Racconta Macrobio: “Considerato che l’imperatore Cesare Augusto nel mese sestile assunse per la prima volta il consolato, entrò tre volte a Roma in trionfo… considerato inoltre che in questo mese l’Egitto fu ridotto in potere del popolo romano e nello stesso mese ebbero fine le guerre civili; considerato che per tutti questi motivi tale mese è ed è stato estremamente fortunato per questo Impero, il Senato decreta che esso sia chiamato Augustus”. Questo avveniva nel 746 a.U.c. E Augusto significa: santificato, accresciuto, maestoso. E il fiore del mese, in Occidente, è la tuberosa, simbolo di voluttà. Ricco di frutti, il mese: “Oh quella sbornia di rosolio che è l’agosto in una pianura zeppa di frutta!” (Manzini). E’ la “luna delle covate d’uccellini” per i Netchilli, e “delle prugne selvatiche” per i Mandan. E’ la “luna delle messi”. “Oh, agosto, che t’indugi sulla soglia dell’Autunno roteando nel pugno le tue fiaccole di sole!” (Licudis).
Ecco, sole. Il Sole è il signore del Segno del Leone di cui s’è parlato la settimana scorsa. Ora, come al solito, imbocchiamo i luminosi sentieri del mito…
Quando canta il gallo, nella lontana Colchide, un bellissimo giovane si sveglia e scuote la sua lunga chioma, bionda e raggiante. E’ Elios, il Sole, fratello di Selene, la Luna; figlio del Titano Iperone (“quello che sta sopra”) e della Titanessa Teia, detta anche Eurifessa, quella dagli occhi bovini. Il ragazzo si alza e monta svelto sul suo carro di fuoco. E focosi sono i quattro cavalli ad esso aggiogati. Nitriscono e scalpitano i nobili animali; e il carro, guidato con polso fermo dal giovane Sole, si avvia per il cielo preceduto da Eos, l’Aurora dalle dita di rosa, altra sorella di Elios.

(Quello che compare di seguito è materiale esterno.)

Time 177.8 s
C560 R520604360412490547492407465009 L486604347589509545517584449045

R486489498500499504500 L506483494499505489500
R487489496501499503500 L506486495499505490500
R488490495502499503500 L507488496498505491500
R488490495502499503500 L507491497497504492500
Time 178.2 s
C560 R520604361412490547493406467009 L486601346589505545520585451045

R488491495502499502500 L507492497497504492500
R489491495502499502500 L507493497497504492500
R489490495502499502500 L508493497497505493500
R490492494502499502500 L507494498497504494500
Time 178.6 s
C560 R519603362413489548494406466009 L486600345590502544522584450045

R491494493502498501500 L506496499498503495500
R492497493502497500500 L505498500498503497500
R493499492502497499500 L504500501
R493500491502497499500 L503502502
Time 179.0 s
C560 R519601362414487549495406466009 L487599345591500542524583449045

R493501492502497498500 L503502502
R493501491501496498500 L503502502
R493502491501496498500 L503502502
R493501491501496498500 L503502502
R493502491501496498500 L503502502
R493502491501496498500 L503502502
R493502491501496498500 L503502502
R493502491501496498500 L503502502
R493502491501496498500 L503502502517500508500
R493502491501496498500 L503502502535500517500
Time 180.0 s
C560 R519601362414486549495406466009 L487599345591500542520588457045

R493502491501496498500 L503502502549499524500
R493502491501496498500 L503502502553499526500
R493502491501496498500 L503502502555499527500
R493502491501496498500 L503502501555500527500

Corre per tutto il giorno il luminoso cocchio infiammato e, al tramonto, giunge all’isola dei Beati. Elios scende, carica cocchio e cavalli su una tazza d’oro e torna ad Oriente navigando sull’Oceano che circonda il mondo.
Proprietà di Elios è l’isola di Rodi, assegnatagli da Zeus. E in essa genera, con la ninfa Roda, moltissimi figli. Uno di essi, Attis (da non confondere col dio frigio dallo stesso nome), ramingo per fratricidio, si rifugerà in Egitto e, ispirato da suo padre, insegnerà agli Egizi i principi dell’astrologia. Un altro figlio di Elios è degno di ricordo; Fetonte, che il dio ebbe forse da Climene. Smaniava il ragazzo di poter guidare il carro del padre che, cedendo alle sue insistenze, un giorno lo accontenta. Ma gli prendono la mano i cavalli, mal condotti, e corrono dapprima altissimi nel cielo raffreddando la terra, per poi abbassarsi fino a bruciare i campi. Né manca chi dice che Fetonte perde il controllo delle bestie, spaventato alla vista dei Segni dello Zodiaco. Fatto è che Zeus, per evitare una conflagrazione universale, lo colpisce con il fulmine, facendolo precipitare nel fiume Eridano, l’attuale Po. E le sorelle del giovinetto, che, piangendo amaramente, ne raccolgono i resti, vengono trasformate in pioppi. Del Sole è anche figlia la maga Circe, che trasforma gli uomini in animali; anche Pasifae (la moglie di Minosse) la quale, accoppiatasi con un toro fatale, dà alla luce il famoso Minotauro. Ancora figlio di Elios è Eeta, re della Colchide e padre di Medea, che aiuta magicamente Giasone nella conquista del vello d’oro.
Occhio del mondo. Colui che tutto vede. Così è anche chiamato Elios. E Surya, figura solare della tradizione indù, è definito, nei Veda, “l’unico occhio che vede al di là del cielo, della terra, delle acque”. Ed anche Mitra, la divinità iranica, è detto “occhio del cielo”. Complesso il suo mito, che inizia con la sua miracolosa nascita da una roccia; prosegue con il miracolo dell’acqua fatta scaturire da una rupe con un colpo di freccia; comprende un’impresa particolarmente penosa e faticosa, designata come “traversata” (e della quale non si sa altro) e culmina nell’impresa del Toro. Mitra, cioè, sacrifica un toro, il toro cosmico primigenio, creato da Ahura Mazda; il toro che, morendo, genera dal suo corpo tutta la vegetazione. Ma un toro (a Creta) viene ucciso anche da Eracle (o Ercole che dir si voglia); quell’Eracle che compie dodici fatiche, così come il Sole, nel suo percorso annuale, attraversa i dodici segni dello Zodiaco.